Not having a meal plan can be both freeing and limiting. You have the chance to plan healthy, balanced meals, but you may not always have the time to prepare them or the money to buy ingredients. Stick to a budget at the grocery store by buying healthy nonperishables like rolled oats, dry beans or brown rice, in bulk. Take time once a week to make a big batch of a healthy, easy meal, like veggie chili, and then freeze individual portions to eat in the coming days. Toss frozen veggies, which last longer than fresh and are often more affordable, into soups, stews and stir-fries. Finally, eat a snack before you shop or go out to a restaurant to cut down on impulse decision-making related to food.
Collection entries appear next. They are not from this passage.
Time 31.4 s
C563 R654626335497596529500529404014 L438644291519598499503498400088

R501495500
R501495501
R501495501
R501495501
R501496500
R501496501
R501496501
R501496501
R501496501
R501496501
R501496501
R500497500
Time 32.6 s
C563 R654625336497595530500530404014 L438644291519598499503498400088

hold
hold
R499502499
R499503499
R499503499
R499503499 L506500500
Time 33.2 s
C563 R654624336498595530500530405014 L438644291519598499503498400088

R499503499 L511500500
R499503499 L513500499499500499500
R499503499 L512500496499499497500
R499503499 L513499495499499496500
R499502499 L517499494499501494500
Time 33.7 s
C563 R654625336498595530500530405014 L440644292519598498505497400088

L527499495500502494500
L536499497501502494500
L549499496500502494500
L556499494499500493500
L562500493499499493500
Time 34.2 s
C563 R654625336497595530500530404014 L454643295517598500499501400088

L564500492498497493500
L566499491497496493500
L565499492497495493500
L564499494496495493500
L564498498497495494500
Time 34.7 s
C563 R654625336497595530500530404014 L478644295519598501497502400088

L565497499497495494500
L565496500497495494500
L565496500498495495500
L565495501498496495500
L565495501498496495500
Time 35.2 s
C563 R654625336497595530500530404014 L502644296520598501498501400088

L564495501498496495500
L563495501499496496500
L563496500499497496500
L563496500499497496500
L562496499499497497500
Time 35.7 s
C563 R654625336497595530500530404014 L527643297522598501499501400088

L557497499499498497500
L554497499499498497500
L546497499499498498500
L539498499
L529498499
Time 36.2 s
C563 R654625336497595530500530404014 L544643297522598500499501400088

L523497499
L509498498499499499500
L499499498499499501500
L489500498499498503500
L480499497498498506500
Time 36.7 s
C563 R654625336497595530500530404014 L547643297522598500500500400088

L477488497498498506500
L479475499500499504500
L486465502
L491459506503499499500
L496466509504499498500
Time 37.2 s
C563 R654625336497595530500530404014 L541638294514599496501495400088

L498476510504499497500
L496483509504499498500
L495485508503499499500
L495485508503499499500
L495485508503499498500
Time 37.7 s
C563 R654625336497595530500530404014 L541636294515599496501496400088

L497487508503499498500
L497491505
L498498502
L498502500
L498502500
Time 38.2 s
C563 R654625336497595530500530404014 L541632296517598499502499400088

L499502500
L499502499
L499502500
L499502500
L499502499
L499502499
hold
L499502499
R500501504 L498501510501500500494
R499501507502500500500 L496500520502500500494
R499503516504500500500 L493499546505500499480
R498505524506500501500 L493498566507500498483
If you live in the dorms, use communal kitchens to prepare and store healthy meals, or warm up prepackaged but nutritious options like lentil soup, veggie curry or whole-grain pasta.

Smart Snacking

When you’re juggling days filled with classes, work, appointments and extracurriculars, you need high-quality food energy to keep you going. Snacking on healthy foods when you’re hungry can help you stay alert and avoid gorging at meals. Precut fruits and veggies, portioned out in zip-top bags, provide carbs for quick energy along with vitamins and minerals, without high calorie counts. Other smart options include granola bars, whole-grain crackers or veggie chips. High-protein snacks like hummus, hard-boiled eggs and cubes of low-fat cheddar cheese are also easily portable and more shelf-stable than other dairy options.

Drinking Up

Drinking is a prevalent part of campus culture, but it's also an easy way to put on unwanted weight. A typical alcoholic drink has at least 100 calories, so a night of binge drinking every week can contribute to weight gain of a pound or more every month. Drinking too much can also cause dehydration or electrolyte imbalances, which can affect both your mental and physical performance. Rather than overdoing it on alcohol, drink in moderation to save calories. To help fill you up and keep you hydrated, try to down a glass of water for every alcoholic drink you have.